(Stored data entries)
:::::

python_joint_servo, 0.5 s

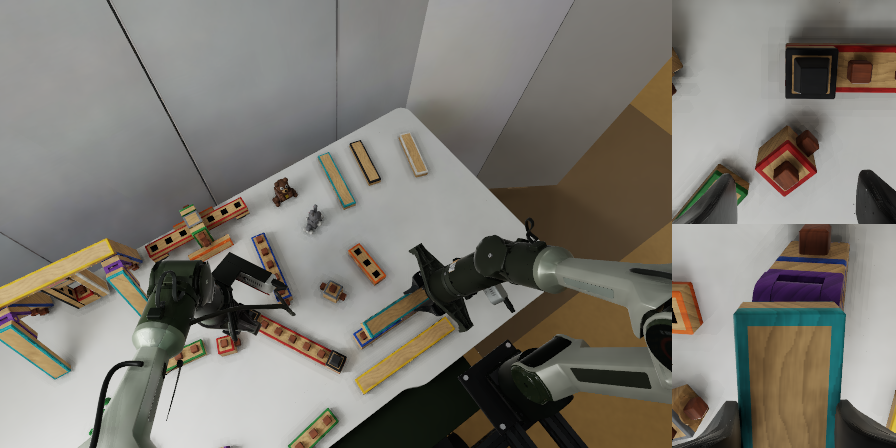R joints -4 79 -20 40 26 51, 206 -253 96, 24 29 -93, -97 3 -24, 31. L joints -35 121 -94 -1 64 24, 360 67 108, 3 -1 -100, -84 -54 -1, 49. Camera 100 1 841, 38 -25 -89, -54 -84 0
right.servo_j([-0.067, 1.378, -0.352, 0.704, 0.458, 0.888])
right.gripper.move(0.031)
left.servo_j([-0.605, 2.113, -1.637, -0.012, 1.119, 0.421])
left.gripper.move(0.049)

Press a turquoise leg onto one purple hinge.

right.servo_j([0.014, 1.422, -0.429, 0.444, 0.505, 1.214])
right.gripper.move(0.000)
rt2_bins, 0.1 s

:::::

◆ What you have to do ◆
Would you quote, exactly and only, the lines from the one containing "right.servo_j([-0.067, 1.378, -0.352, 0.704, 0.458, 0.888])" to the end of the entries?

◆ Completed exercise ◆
right.servo_j([-0.067, 1.378, -0.352, 0.704, 0.458, 0.888])
right.gripper.move(0.031)
left.servo_j([-0.605, 2.113, -1.637, -0.012, 1.119, 0.421])
left.gripper.move(0.049)

Press a turquoise leg onto one purple hinge.

right.servo_j([0.014, 1.422, -0.429, 0.444, 0.505, 1.214])
right.gripper.move(0.000)
rt2_bins, 0.1 s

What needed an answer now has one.